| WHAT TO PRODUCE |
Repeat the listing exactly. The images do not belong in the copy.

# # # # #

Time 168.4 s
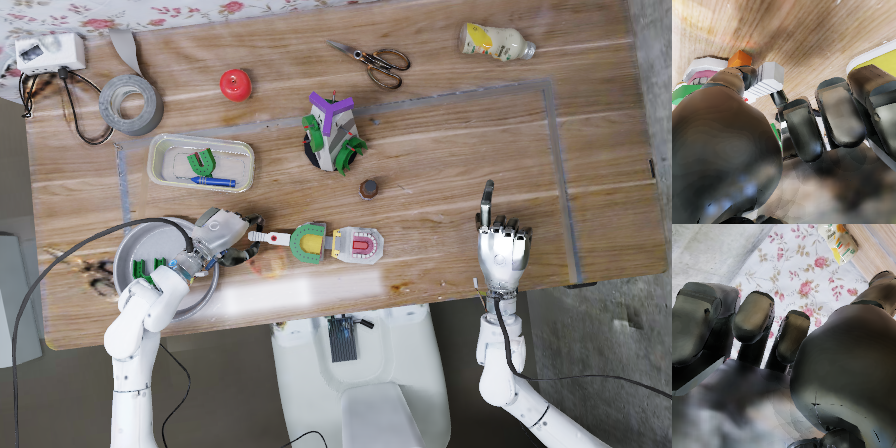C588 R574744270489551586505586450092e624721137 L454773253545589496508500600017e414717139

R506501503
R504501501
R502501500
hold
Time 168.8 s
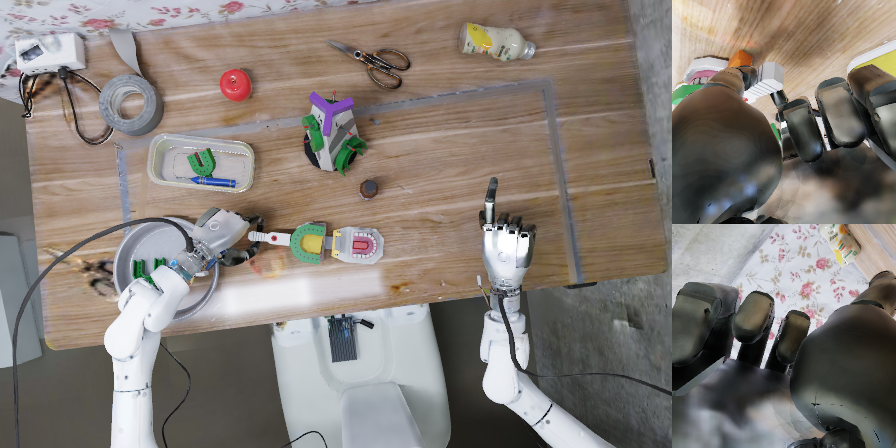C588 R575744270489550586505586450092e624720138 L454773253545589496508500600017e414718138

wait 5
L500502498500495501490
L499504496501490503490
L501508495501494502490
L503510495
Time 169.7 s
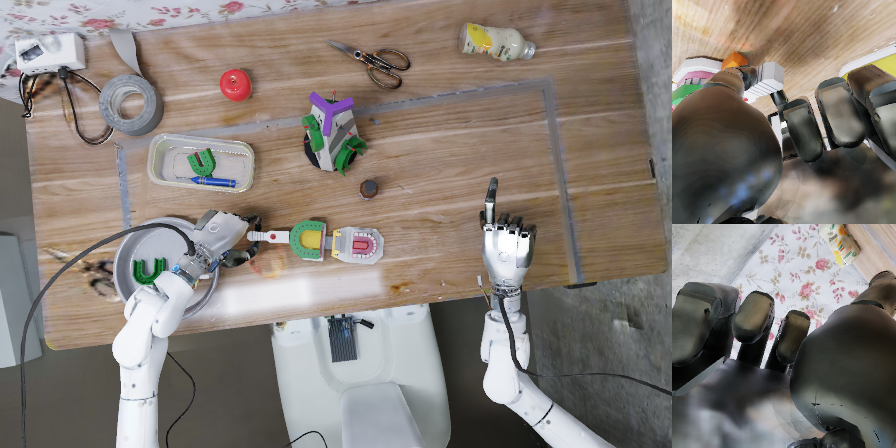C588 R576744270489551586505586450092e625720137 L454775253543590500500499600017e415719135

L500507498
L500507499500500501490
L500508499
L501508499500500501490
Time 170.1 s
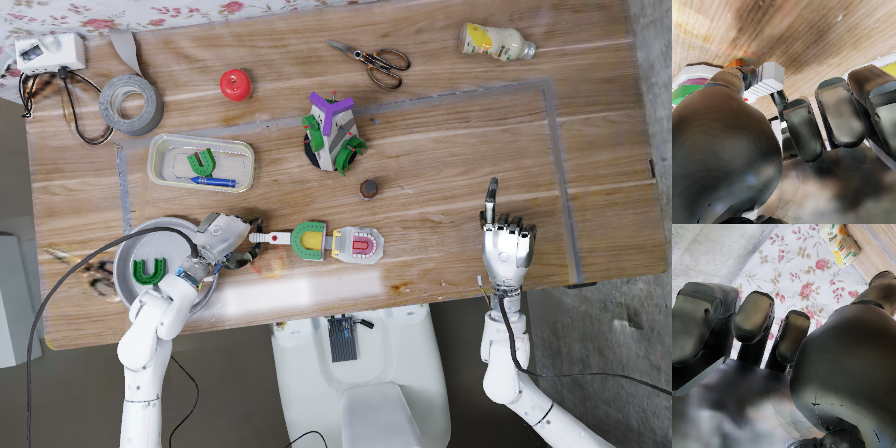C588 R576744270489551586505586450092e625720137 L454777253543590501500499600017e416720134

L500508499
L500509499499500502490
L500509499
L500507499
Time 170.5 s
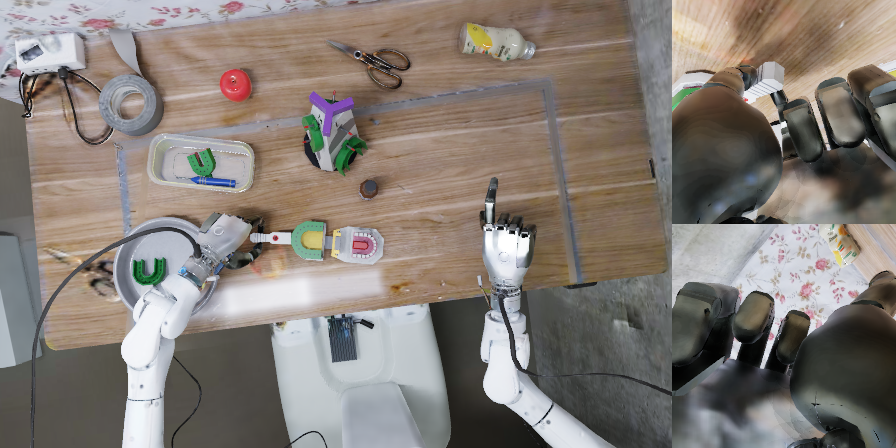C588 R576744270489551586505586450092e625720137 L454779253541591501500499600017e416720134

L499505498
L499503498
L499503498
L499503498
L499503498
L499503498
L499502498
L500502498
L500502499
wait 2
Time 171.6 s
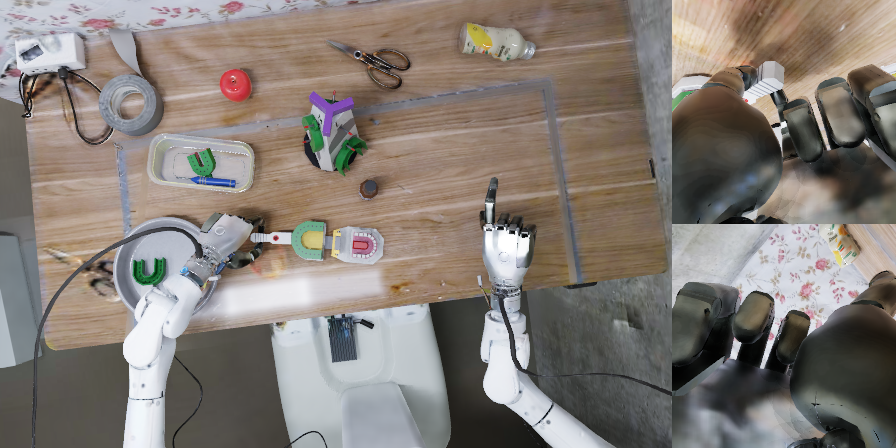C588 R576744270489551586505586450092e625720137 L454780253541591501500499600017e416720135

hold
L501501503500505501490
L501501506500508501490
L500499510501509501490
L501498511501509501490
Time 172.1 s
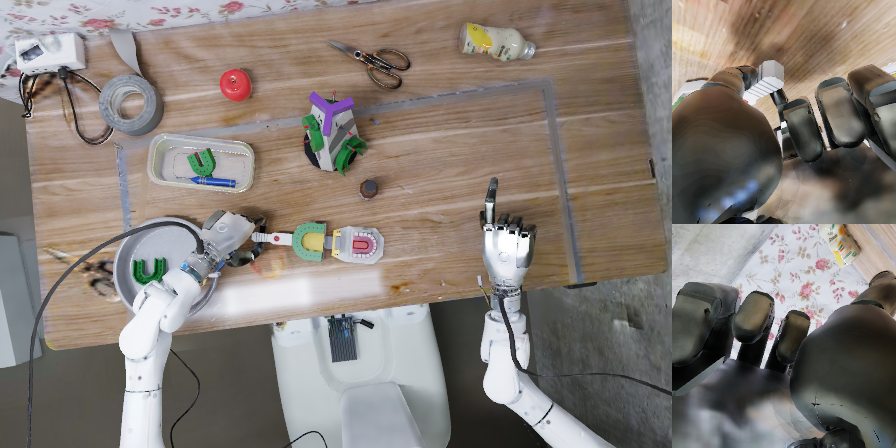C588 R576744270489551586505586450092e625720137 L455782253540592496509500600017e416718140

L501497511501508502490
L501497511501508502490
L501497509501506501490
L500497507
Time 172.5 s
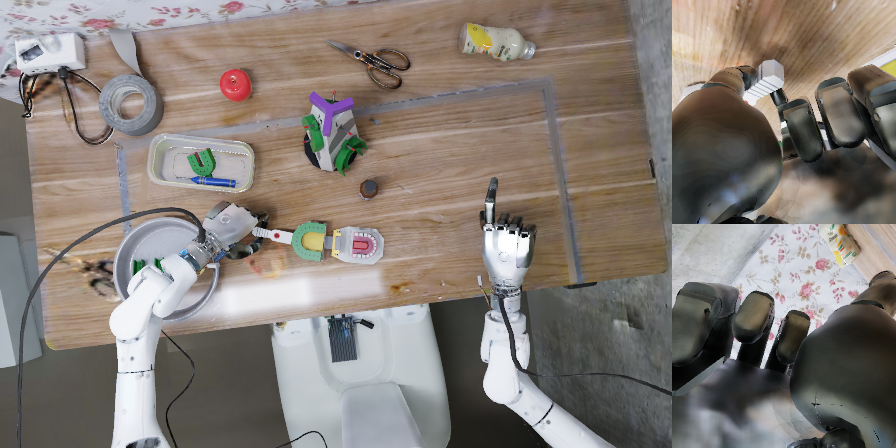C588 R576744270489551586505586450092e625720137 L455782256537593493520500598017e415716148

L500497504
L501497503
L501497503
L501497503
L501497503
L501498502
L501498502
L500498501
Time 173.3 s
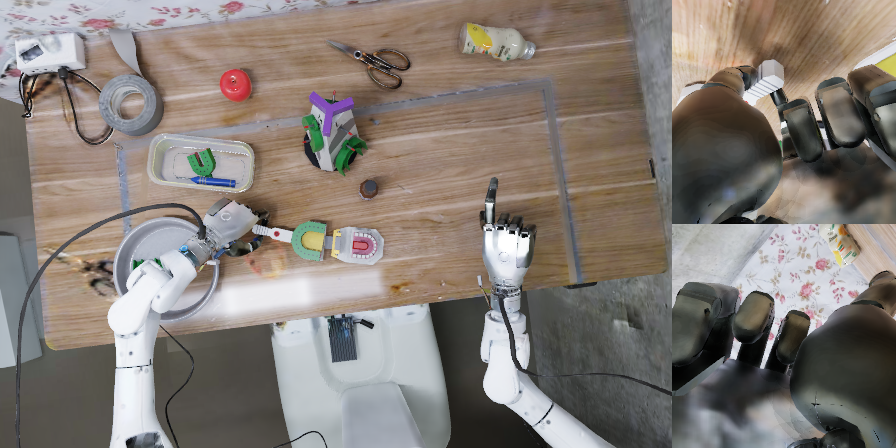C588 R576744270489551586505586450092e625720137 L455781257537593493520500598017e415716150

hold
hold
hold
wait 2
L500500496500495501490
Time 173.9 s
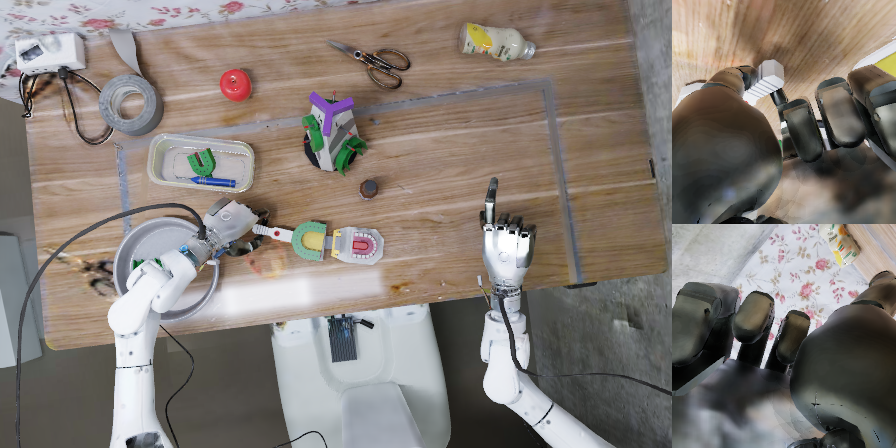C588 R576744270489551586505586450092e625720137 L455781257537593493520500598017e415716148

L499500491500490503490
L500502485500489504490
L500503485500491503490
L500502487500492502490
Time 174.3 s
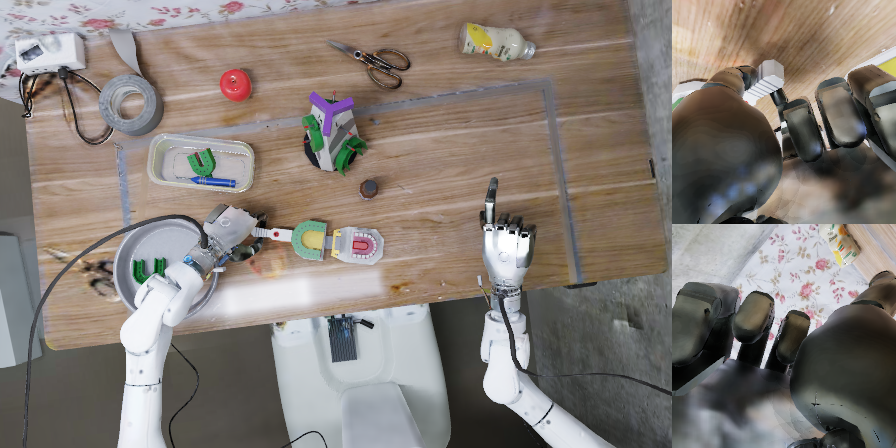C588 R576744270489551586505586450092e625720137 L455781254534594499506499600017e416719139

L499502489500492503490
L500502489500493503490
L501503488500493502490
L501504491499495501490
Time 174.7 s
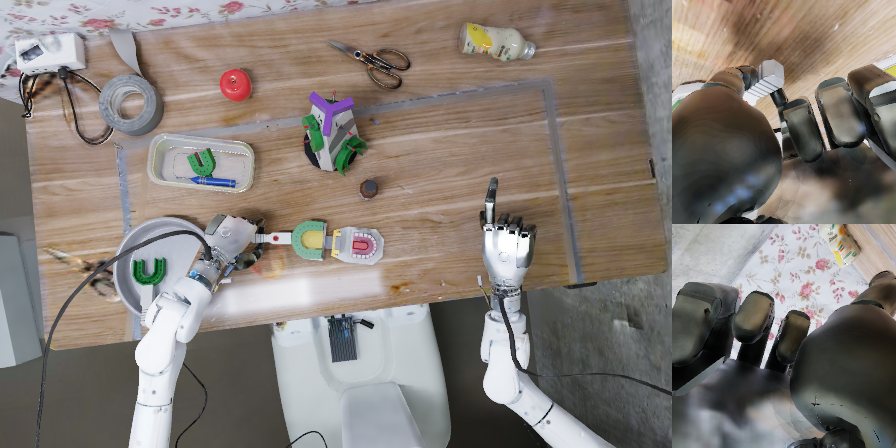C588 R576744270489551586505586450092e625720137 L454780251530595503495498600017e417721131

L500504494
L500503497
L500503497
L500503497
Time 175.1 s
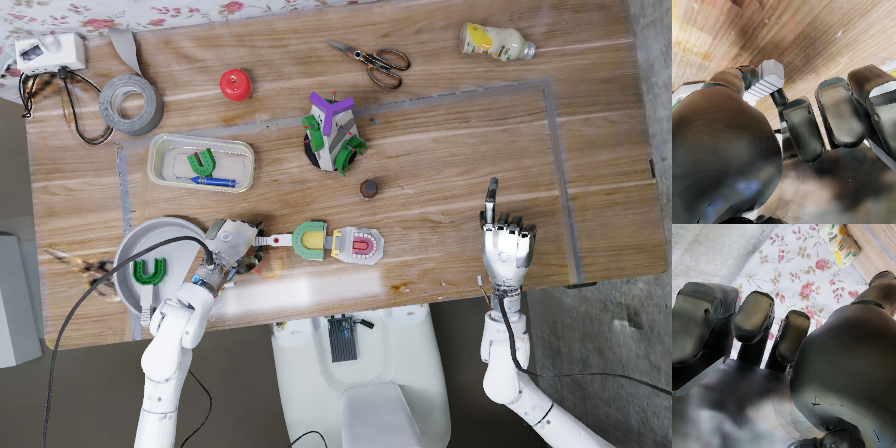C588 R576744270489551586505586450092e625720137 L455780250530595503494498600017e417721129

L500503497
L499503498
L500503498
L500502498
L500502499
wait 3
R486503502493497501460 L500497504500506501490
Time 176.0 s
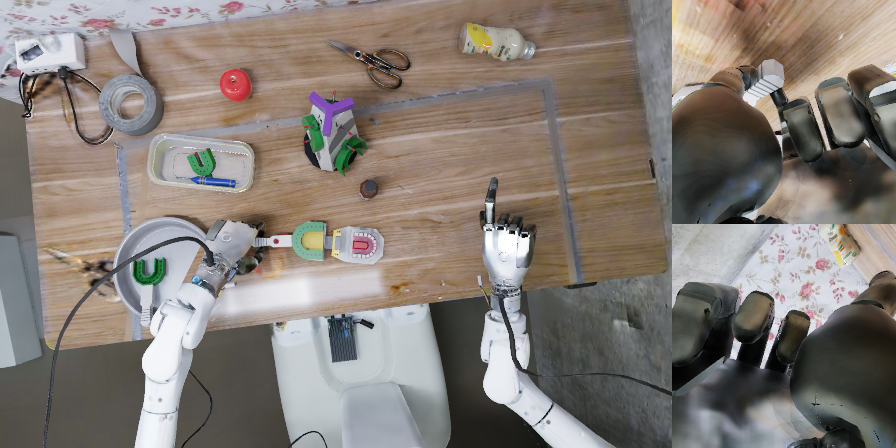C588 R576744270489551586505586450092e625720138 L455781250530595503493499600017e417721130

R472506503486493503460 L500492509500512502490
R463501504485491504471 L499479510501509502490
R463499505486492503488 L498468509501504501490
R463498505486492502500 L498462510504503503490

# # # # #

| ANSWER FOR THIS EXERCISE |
Time 168.4 s
C588 R574744270489551586505586450092e624721137 L454773253545589496508500600017e414717139

R506501503
R504501501
R502501500
hold
Time 168.8 s
C588 R575744270489550586505586450092e624720138 L454773253545589496508500600017e414718138

wait 5
L500502498500495501490
L499504496501490503490
L501508495501494502490
L503510495
Time 169.7 s
C588 R576744270489551586505586450092e625720137 L454775253543590500500499600017e415719135

L500507498
L500507499500500501490
L500508499
L501508499500500501490
Time 170.1 s
C588 R576744270489551586505586450092e625720137 L454777253543590501500499600017e416720134

L500508499
L500509499499500502490
L500509499
L500507499
Time 170.5 s
C588 R576744270489551586505586450092e625720137 L454779253541591501500499600017e416720134

L499505498
L499503498
L499503498
L499503498
L499503498
L499503498
L499502498
L500502498
L500502499
wait 2
Time 171.6 s
C588 R576744270489551586505586450092e625720137 L454780253541591501500499600017e416720135

hold
L501501503500505501490
L501501506500508501490
L500499510501509501490
L501498511501509501490
Time 172.1 s
C588 R576744270489551586505586450092e625720137 L455782253540592496509500600017e416718140

L501497511501508502490
L501497511501508502490
L501497509501506501490
L500497507
Time 172.5 s
C588 R576744270489551586505586450092e625720137 L455782256537593493520500598017e415716148

L500497504
L501497503
L501497503
L501497503
L501497503
L501498502
L501498502
L500498501
Time 173.3 s
C588 R576744270489551586505586450092e625720137 L455781257537593493520500598017e415716150

hold
hold
hold
wait 2
L500500496500495501490
Time 173.9 s
C588 R576744270489551586505586450092e625720137 L455781257537593493520500598017e415716148

L499500491500490503490
L500502485500489504490
L500503485500491503490
L500502487500492502490
Time 174.3 s
C588 R576744270489551586505586450092e625720137 L455781254534594499506499600017e416719139

L499502489500492503490
L500502489500493503490
L501503488500493502490
L501504491499495501490
Time 174.7 s
C588 R576744270489551586505586450092e625720137 L454780251530595503495498600017e417721131

L500504494
L500503497
L500503497
L500503497
Time 175.1 s
C588 R576744270489551586505586450092e625720137 L455780250530595503494498600017e417721129

L500503497
L499503498
L500503498
L500502498
L500502499
wait 3
R486503502493497501460 L500497504500506501490
Time 176.0 s
C588 R576744270489551586505586450092e625720138 L455781250530595503493499600017e417721130

R472506503486493503460 L500492509500512502490
R463501504485491504471 L499479510501509502490
R463499505486492503488 L498468509501504501490
R463498505486492502500 L498462510504503503490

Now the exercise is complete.